二の丸から橋を渡ると本丸で、この橋の部分が良く雑誌などに出てる場所であるが、桜の蕾が多いせいでイマイチ迫力が無い。そして、今までずっと高遠城の城門だと思っていた橋の部分の門が宿場の問屋町門を昭和の頃に城へ移築した物だと判ってちょっとショックを受けたり・・・。本丸内部の桜も蕾が多くて残念な感じだったが、古木に若木が巻きついて成長した桜の木が多く、その異様な光景はちょっと衝撃的だった。本丸の南側には明治に建てられた太鼓櫓があるが、中に太鼓は無く、今はちょっとした展望台扱いになっている。

本丸より南へ渡ると南郭があり、さらに南には法憧院郭があるが、ここら辺から西側への眺めが素晴らしく、青空のおかげで駒ケ岳が雲の上に見え、絶景であった。法憧院郭から城の外に出ると、美術館や露店が立ち並ぶ区画に出るが、ここの外堀沿いの桜は南側で日当たりが良いせいかほぼ満開に近い状態で素晴らしかった。

美術館脇の斜面を下った所には歴史博物館もあり、ここでは高遠城の模型も見れたので、現状との違いがハッキリ判ってちょっとスッキリした。なお、美術館の方には城を模したような模擬櫓があり、これが南側との桜と合うものだからなんとも言えない複雑な気分であった。

博物館を見た後は大きく三の丸を回りながら散策したが、さすがに時間が昼を過ぎていたため、朝と違って車と人が数倍にも膨れ上がっており、なんとも言えない混雑ぶりになっていた。恐らく満開の高遠城が拝めるのは来週だろうが、これよりも混みあうことを想像すると、ゆっくり花見をするような気分になれなさそうでならない。

高遠を一通り見て周った後は再び伊那市内へと戻り、今度は春日城跡の桜を見に向かった。春日城は平氏の末裔の春日氏(伊那部氏)が築いた台地の上の平山城であり、城より低い台地の部分にはかつての城下町で、後に宿場町となった伊那部宿がある。春日城は沢に挟まれた台地の端に堀で区切って本丸、二の丸、三の丸を造ったもので、三の丸より西側を除いた部分には空掘や土塁の跡がハッキリ残っていて良い感じである。

本丸、二の丸には桜が咲いており、ちょうど満開に近い状態で素晴らしかったが、本丸から眺める城下や遠くの南アルプスの景色も晴天の甲斐あって素晴らしかった。
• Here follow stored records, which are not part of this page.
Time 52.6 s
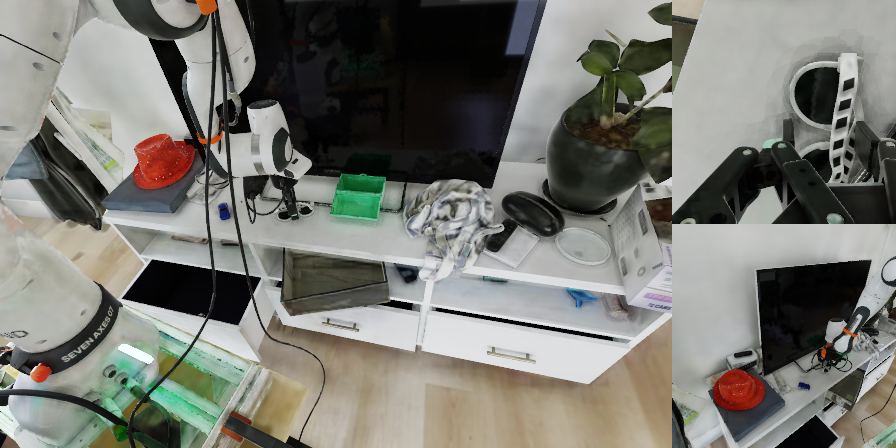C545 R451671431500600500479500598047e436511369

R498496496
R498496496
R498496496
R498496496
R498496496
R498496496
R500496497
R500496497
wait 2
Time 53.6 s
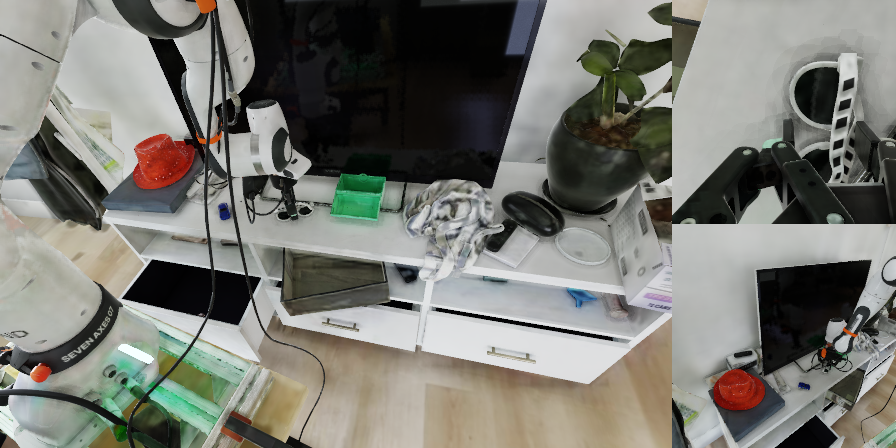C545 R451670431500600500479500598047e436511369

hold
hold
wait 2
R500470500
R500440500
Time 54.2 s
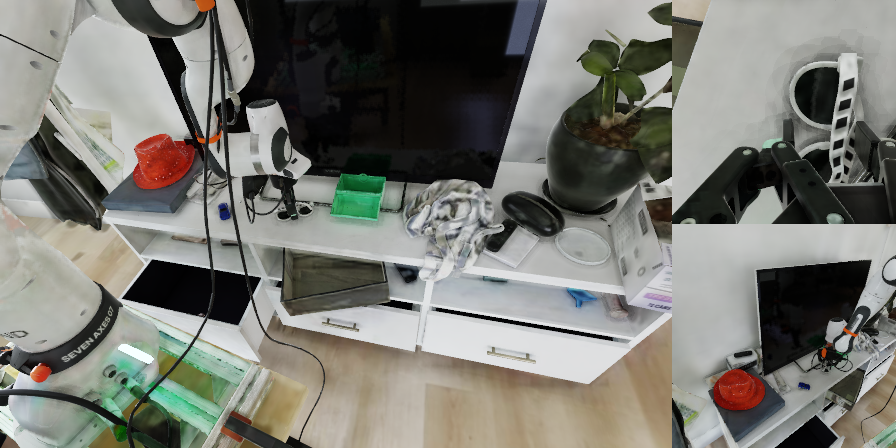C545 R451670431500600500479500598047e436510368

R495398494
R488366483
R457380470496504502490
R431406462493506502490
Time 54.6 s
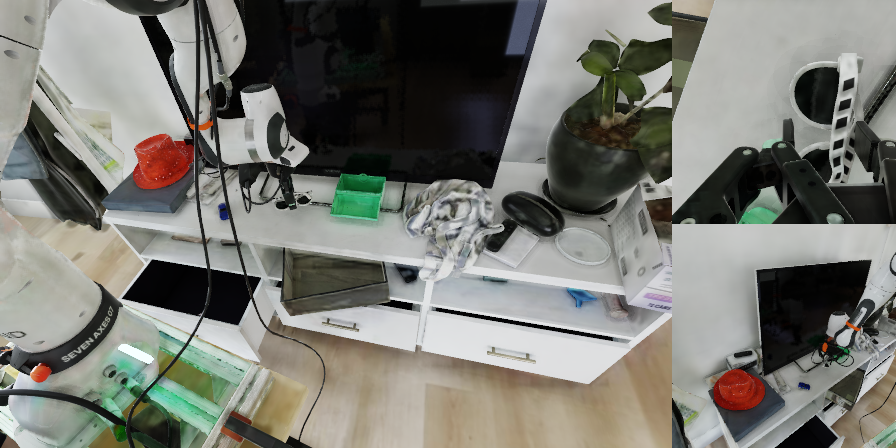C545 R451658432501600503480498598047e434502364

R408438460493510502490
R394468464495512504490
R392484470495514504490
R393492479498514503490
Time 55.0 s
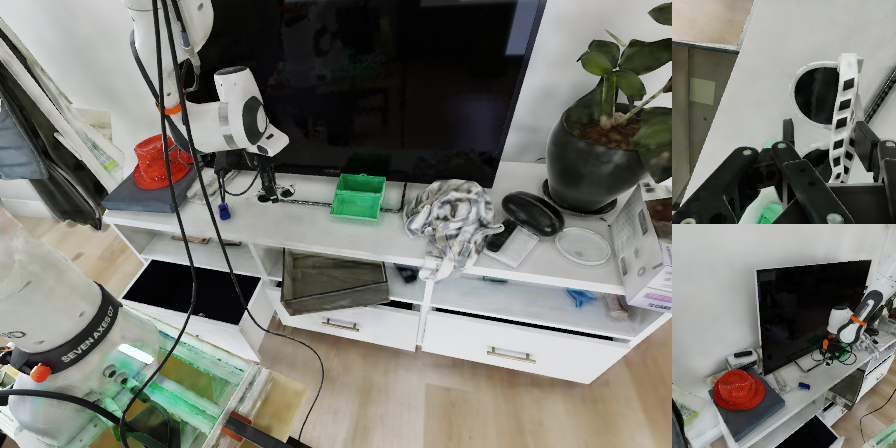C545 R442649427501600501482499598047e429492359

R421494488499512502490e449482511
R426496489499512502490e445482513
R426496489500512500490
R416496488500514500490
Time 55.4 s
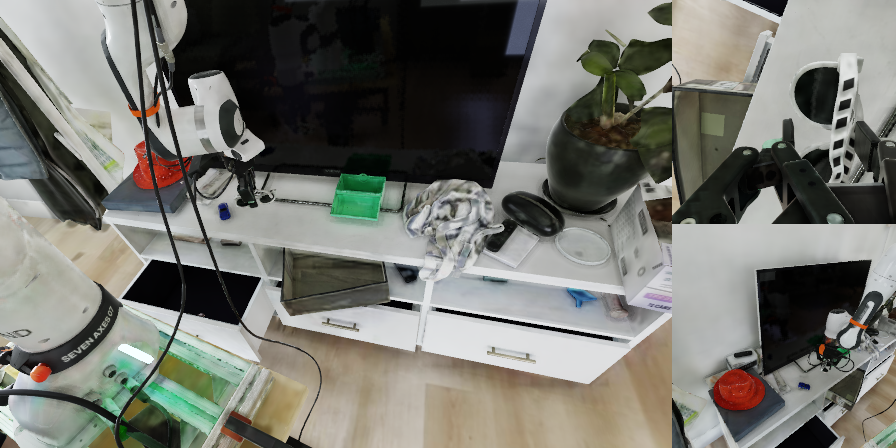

三の丸には子供達が遊ぶ遊具が設置してあり、都会の公園でも見られないくらいの子供や親子連れで賑わっていたのにはちょっと驚いた。三の丸より西側は遺構がほとんど見られない状態で、文化会館などが建っている。

春日城を一通り見て周った後は、帰還予定まで時間があったので、近くの小黒城を見に向かった。小黒城については全く事前知識は得てなく、伊那部宿の案内図に表示されていたからという理由で行くことにした城跡だったので、あまり期待はしていなかった。だが、現地に着いてみると期待を裏切る形で素晴らしい遺構が残っていた。

小黒城は台地の端に空掘で郭を造った春日城と似たような縄張りの城だったが、春日城とは違い、主郭と思われる方形の郭の四方にはっきりと土塁が残っていたのに驚かされた。さらにその外側には空掘が巡り、外郭があっただろう場所は今は住宅地となって遺構は見られないが、そこから南側の郭には社があり、なんとも城跡らしい雰囲気になっている。

小黒城を散策した後は、伊那を発ち、横浜へと帰途に着いた。

奥羽古城桜巡り(相馬中村城) 4月14日2007年04月25日 01時54分43秒

東二の丸の水堀
毎年恒例の東北桜巡りの今年の第一回目は福島県の相馬中村城へ行ってきました。

中村城は平山城で、本丸にはあまり桜はありませんが、二の丸跡のスタンドの外周の桜や、中村神社参道沿いの桜並木が満開で綺麗でした。ちょうどこの日は二の丸跡のスタンドで高校野球の試合をやっていたので、花見客と相まってなんとも賑やかでした。

奥羽古城桜巡り(飯坂城) 4月15日2007年04月25日 02時05分40秒

飯坂城跡の公園の桜
桜巡りの第二回目は福島県の名湯、飯坂温泉の町中にある飯坂城です。

飯坂城とは言っても今は遺構はほとんど確認できず、古城跡の公園に城跡の説明と碑があるのみ。桜は公園内の数本だけですが、どれも満開で綺麗でした。温泉街の散歩がてらに寄ってみるのもいいかもしれません。